You want to know whether there is a difference in the amount of time that male students and female students spend online each day at SCNU. The only way you can be 100% sure about the answer is to ask all the students in the college (population) to collect the data and compare their means. In reality, it is not practical to conduct such a survey.
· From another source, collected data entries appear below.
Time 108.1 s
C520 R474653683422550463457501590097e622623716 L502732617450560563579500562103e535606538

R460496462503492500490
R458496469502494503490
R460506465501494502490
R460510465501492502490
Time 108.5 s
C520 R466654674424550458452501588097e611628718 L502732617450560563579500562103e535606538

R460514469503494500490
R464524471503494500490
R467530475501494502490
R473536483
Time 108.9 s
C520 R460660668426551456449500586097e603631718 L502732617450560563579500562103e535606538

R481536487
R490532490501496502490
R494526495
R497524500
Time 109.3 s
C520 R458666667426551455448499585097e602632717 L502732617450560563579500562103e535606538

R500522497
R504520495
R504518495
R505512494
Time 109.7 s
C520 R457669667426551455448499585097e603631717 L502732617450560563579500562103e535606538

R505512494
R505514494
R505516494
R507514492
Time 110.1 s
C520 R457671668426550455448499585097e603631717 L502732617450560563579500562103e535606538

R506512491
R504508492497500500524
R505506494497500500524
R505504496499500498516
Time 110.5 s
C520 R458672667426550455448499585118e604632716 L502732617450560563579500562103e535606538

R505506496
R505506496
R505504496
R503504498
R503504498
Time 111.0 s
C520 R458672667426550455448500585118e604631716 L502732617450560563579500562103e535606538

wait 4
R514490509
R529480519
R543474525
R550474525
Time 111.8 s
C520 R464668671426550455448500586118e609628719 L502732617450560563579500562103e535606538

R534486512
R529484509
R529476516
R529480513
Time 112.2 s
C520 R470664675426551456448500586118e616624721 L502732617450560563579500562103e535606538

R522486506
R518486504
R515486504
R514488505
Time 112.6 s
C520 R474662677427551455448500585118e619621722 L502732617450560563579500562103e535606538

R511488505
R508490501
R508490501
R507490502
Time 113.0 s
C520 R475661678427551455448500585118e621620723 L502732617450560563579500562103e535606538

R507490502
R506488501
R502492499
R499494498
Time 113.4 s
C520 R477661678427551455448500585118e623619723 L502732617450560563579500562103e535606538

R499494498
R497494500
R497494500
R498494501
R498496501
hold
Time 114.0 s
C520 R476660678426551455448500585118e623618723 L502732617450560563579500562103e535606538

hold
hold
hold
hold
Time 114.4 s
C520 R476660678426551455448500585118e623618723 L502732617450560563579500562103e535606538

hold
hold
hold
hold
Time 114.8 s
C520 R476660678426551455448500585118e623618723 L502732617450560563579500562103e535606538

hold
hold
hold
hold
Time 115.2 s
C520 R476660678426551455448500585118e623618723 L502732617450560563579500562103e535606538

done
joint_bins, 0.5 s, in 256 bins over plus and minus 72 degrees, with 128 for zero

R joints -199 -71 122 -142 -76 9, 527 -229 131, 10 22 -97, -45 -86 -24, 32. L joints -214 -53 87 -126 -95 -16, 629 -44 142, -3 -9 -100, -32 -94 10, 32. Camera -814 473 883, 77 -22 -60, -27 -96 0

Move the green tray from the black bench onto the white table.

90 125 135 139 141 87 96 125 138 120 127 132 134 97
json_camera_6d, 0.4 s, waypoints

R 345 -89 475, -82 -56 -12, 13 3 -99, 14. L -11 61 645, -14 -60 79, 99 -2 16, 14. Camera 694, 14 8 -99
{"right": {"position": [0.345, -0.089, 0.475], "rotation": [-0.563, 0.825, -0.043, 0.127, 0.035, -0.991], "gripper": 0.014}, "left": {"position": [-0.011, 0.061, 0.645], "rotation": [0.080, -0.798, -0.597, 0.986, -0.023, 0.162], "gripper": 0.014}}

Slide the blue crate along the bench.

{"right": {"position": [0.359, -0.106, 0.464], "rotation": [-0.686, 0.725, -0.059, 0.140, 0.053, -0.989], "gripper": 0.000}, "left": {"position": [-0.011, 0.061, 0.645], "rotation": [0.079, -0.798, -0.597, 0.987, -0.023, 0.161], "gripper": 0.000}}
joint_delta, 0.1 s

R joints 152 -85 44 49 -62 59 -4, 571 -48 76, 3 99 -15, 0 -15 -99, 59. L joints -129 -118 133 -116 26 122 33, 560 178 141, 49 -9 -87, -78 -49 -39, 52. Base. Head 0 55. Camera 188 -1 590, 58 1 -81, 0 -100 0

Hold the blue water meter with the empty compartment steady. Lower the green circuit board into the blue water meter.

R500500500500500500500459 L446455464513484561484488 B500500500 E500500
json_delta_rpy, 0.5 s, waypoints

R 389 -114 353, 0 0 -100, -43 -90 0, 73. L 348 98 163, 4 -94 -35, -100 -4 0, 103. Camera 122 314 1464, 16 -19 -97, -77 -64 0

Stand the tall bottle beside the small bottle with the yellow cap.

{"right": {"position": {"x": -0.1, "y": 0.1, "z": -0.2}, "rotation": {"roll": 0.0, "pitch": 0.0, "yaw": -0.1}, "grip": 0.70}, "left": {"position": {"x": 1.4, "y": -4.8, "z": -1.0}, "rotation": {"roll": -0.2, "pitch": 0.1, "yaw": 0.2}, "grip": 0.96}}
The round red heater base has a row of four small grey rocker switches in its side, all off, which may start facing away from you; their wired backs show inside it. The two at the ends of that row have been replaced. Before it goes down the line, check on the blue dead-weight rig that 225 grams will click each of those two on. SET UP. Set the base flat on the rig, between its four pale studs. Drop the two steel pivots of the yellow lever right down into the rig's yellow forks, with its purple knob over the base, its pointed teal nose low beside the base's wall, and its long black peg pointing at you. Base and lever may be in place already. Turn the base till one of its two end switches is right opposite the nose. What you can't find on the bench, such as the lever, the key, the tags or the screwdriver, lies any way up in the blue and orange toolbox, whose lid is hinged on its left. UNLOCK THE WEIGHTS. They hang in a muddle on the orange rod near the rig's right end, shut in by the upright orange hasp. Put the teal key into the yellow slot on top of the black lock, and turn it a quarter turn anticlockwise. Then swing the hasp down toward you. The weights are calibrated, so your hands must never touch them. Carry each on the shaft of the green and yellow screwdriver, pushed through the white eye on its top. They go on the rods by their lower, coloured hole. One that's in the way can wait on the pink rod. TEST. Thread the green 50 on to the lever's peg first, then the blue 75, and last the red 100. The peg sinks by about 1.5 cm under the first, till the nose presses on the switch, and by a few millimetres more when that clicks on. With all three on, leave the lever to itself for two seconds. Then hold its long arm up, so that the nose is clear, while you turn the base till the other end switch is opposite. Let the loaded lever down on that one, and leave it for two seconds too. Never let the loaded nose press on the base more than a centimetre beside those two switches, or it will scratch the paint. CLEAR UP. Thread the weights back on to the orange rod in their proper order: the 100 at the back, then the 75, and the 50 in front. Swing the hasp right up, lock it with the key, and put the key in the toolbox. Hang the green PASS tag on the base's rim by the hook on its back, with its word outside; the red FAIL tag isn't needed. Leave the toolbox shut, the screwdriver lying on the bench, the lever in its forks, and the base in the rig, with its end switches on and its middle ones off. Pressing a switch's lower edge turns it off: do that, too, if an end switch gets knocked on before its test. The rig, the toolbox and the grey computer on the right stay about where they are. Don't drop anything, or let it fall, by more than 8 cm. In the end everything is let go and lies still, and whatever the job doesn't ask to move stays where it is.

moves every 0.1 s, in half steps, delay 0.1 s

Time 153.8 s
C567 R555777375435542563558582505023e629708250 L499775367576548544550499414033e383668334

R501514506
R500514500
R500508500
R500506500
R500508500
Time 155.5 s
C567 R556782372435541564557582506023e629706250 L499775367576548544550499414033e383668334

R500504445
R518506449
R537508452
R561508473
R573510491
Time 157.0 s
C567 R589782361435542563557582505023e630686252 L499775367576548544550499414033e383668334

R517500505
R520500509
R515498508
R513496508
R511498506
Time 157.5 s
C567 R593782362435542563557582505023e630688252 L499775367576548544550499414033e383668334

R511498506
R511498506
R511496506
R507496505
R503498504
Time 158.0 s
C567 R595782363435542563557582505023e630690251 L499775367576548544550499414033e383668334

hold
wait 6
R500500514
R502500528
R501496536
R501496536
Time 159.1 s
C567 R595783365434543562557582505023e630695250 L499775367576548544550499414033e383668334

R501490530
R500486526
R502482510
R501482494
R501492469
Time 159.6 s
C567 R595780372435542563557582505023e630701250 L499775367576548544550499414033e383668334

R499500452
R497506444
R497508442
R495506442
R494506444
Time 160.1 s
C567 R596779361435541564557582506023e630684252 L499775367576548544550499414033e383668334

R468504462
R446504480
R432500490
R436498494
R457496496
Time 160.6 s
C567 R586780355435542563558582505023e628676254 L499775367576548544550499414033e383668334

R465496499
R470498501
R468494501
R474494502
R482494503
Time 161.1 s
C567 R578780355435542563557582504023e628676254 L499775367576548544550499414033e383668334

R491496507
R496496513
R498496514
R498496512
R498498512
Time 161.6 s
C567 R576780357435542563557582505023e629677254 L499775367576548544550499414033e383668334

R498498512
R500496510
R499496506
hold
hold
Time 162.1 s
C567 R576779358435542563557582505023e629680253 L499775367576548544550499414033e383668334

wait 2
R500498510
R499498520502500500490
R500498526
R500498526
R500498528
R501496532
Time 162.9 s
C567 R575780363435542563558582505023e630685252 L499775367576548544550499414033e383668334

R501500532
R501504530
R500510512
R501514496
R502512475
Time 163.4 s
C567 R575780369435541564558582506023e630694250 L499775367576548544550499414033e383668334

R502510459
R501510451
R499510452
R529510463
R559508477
However, you can take a random sample from each population and make your inference with some degree of certainty by comparing their means.

 

Sample data

 

# hours of 30 male students at SCNU spending online each day

time_male <- c(5, 6, 9, 6, 6, 10, 7, 4, 5, 5, 9, 7, 7, 6, 5, 10, 7, 2, 8, 5, 4, 6, 4, 5, 5, 3, 8, 7, 4, 9)

 

# hours of 30 female students at SCNU spending online each day

time_female <- c(5, 4, 6, 6, 6, 6, 6, 5, 4, 4, 4, 4, 3, 8, 7, 3, 4, 4, 6, 5, 5, 5, 5, 7, 4, 7, 2, 6, 3, 2)

Visualization

 

We can draw box plot to visually demonstrate the data.

 

# Create a data frame

my_data <- data.frame(Gender = rep(c("Male", "Female"), each = 30),  Hours = c(time_male, time_female) )

 

# Visualize the data using box plot

install.packages("ggpubr")

library("ggpubr")

ggboxplot(my_data, x = "Gender", y = "Hours", color = "Gender", palette = c("#00AFBB", "#E7B800"), las = 1, ylab = "Hours", xlab = "Gender")

 

Hypotheses

 

In order to answer the research question, we need to form two hypotheses.

 

H0: No difference in mean / the difference is due to chance

H1: The two means are different / the difference is significant

 

In statistics, 「significant」 means probably true (not due to chance).

 

However, before we conduct t-test, we need to know (1) whether the two sets of data follow normal distribution; and (2) whether the variances of the two sets of data are equal or not.

 

(1) Normal distribution

 

Shapiro-Wilk test examines whether the data follows normal distribution. The graph below shows a normal distribution.

 

 

# Shapiro-Wilk test

shapiro.test(time_male)

shapiro.test(time_female)

The two p-values are 0.3331 and 0.248, respectively. Since they are greater than the significance level 0.05, the result implies that the two sets of data are not significantly different from normal distribution. In other words, we can assume the data follows normal distribution so it passes Shapiro-Wilk test.

 

(2) Variances

 

Variance measures how far each number in the set is from the mean. If the variances of the two groups are equivalent, we use t-test. If not, then Welch t-test.

 

F-test (optional)

 

We can conduct F-test to compare the variances of the two samples.

 

# F-test to compare the variances

res.ftest <- var.test(time_male, time_female)

res.ftest

 

The p-value is 0.111. It is greater than 0.05, which implies that the variances are not significantly different. Therefore, we can use the classic t-test which assume equal variances now.

 

T-test 

 

# T-test 

res <- t.test(time_male, time_female, var.equal = TRUE)

res

The p-value is 0.007992. Since it is less than 0.05, we can reject H0 and accept H1. Therefore, we can conclude that there is a significant difference in the amount of time that male students and female students spend online each day at SCNU.

 

Welch t-test 

 

However, you do not have to use F-test. You can just assume unequal variances without comparing them and use Welch t-test, which is considered as a safer one.

 

# Welch t-test to compare the means of two samples

res_welch <- t.test(time_male, time_female, var.equal = FALSE)

res_welch 

Still, we focus on the p-value, which is 0.008172. Since it is less than the significance level 0.05, we have reason to reject H0 and to accept H1.  

 

If you are not sure whether they have equal variances or not, always use Welch t-test. So you only need to decide whether the data follows normal distribution or not, then you can use Welch t-test. Finally, you make your inference/conclusion based on the p-value, which is pretty easy!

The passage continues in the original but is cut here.